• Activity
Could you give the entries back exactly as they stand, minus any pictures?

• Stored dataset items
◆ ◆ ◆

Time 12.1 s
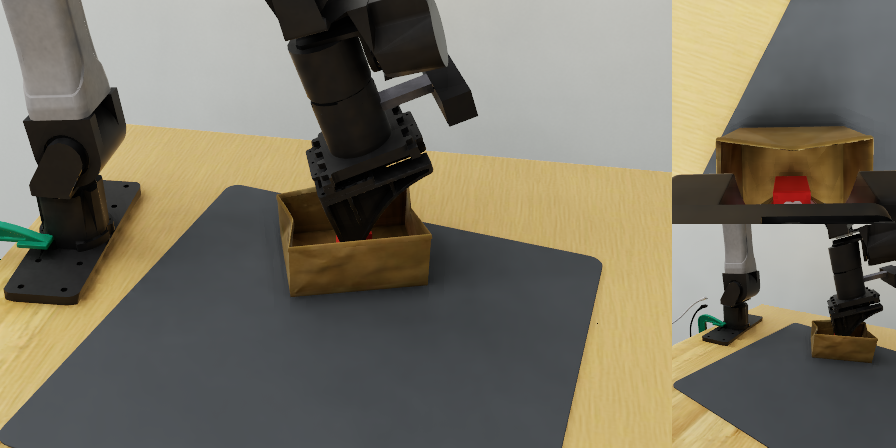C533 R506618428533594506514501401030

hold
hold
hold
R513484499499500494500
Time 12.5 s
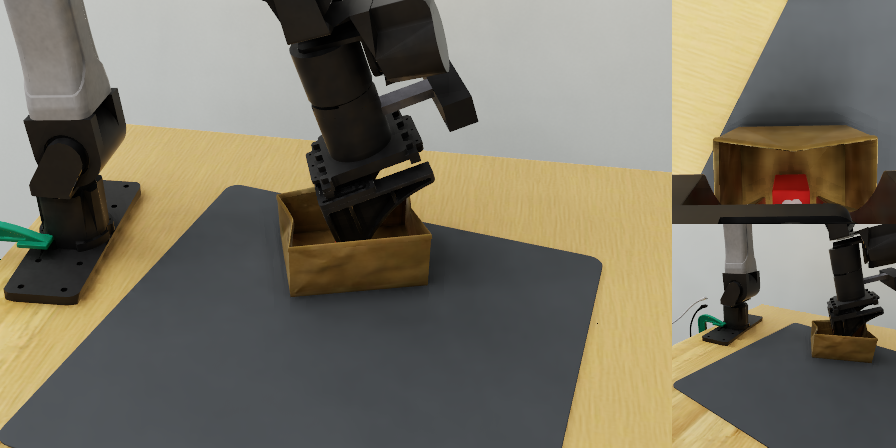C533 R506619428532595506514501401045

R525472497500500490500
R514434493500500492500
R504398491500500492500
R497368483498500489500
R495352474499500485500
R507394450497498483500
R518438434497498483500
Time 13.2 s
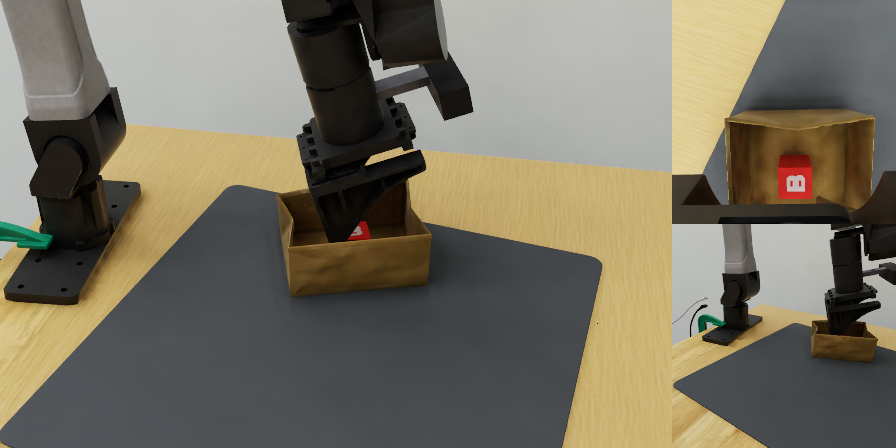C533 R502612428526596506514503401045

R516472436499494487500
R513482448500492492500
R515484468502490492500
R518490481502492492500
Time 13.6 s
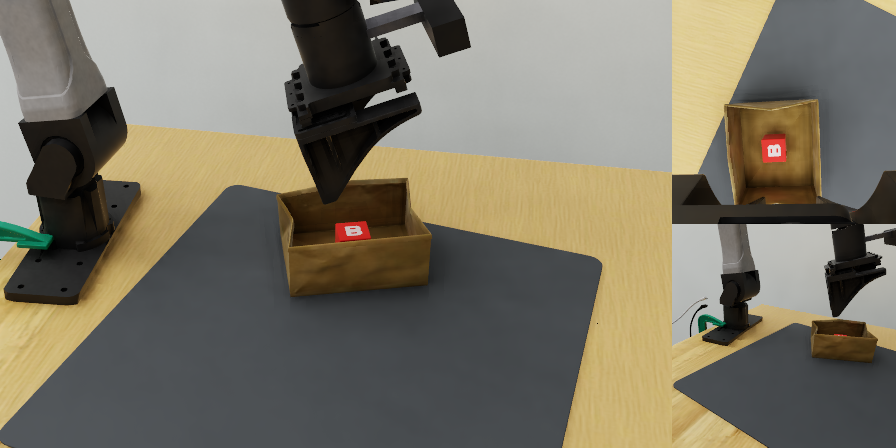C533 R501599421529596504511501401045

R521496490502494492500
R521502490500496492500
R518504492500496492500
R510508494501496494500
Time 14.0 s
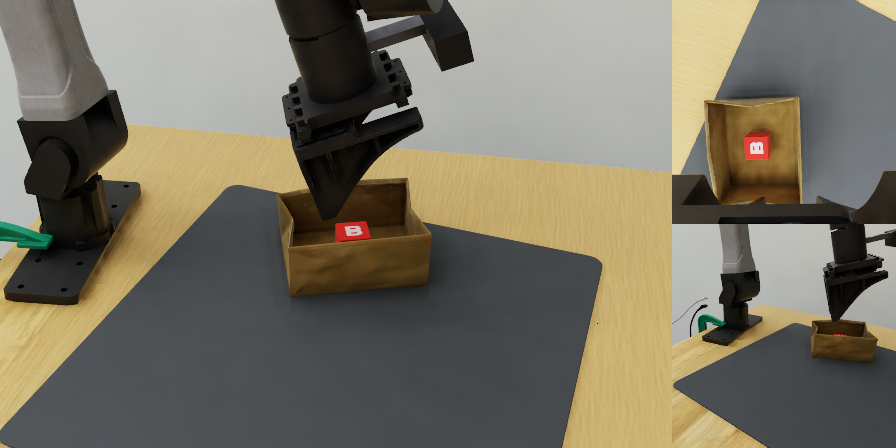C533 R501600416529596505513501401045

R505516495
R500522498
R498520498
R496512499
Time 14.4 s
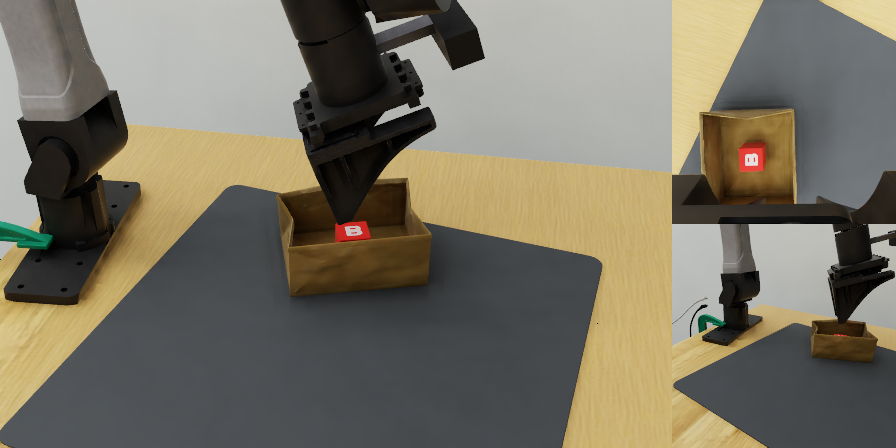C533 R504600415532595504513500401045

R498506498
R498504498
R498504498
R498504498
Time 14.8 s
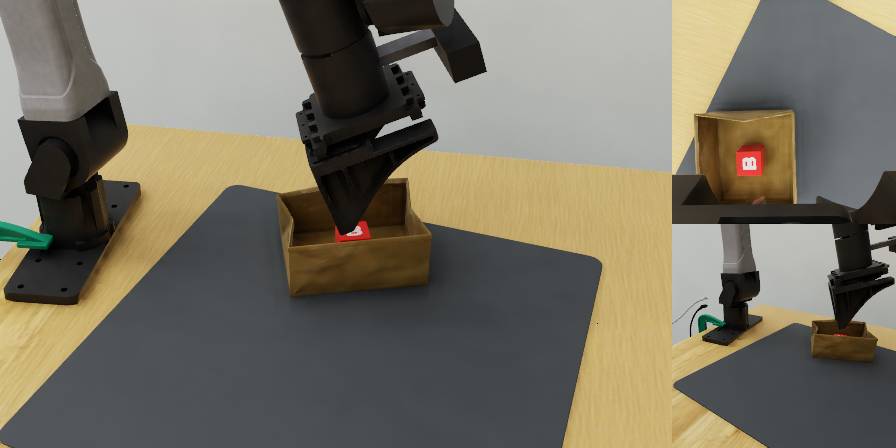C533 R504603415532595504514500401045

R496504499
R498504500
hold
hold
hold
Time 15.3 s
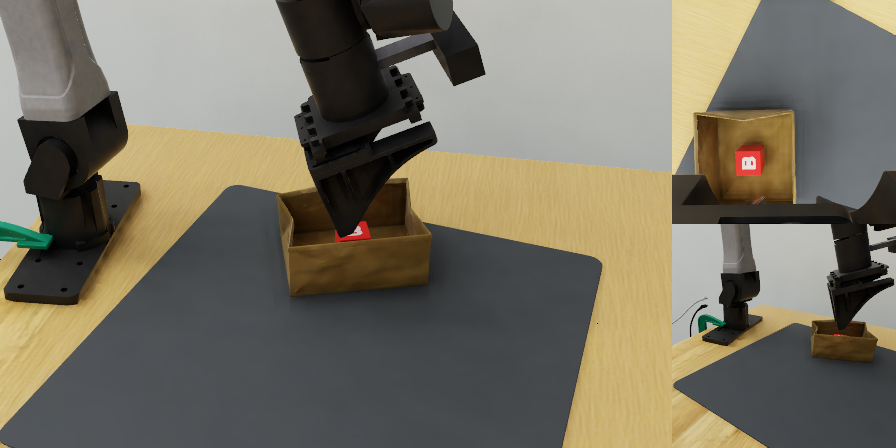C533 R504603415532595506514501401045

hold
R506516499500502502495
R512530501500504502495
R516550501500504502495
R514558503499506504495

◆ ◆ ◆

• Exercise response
Time 12.1 s
C533 R506618428533594506514501401030

hold
hold
hold
R513484499499500494500
Time 12.5 s
C533 R506619428532595506514501401045

R525472497500500490500
R514434493500500492500
R504398491500500492500
R497368483498500489500
R495352474499500485500
R507394450497498483500
R518438434497498483500
Time 13.2 s
C533 R502612428526596506514503401045

R516472436499494487500
R513482448500492492500
R515484468502490492500
R518490481502492492500
Time 13.6 s
C533 R501599421529596504511501401045

R521496490502494492500
R521502490500496492500
R518504492500496492500
R510508494501496494500
Time 14.0 s
C533 R501600416529596505513501401045

R505516495
R500522498
R498520498
R496512499
Time 14.4 s
C533 R504600415532595504513500401045

R498506498
R498504498
R498504498
R498504498
Time 14.8 s
C533 R504603415532595504514500401045

R496504499
R498504500
hold
hold
hold
Time 15.3 s
C533 R504603415532595506514501401045

hold
R506516499500502502495
R512530501500504502495
R516550501500504502495
R514558503499506504495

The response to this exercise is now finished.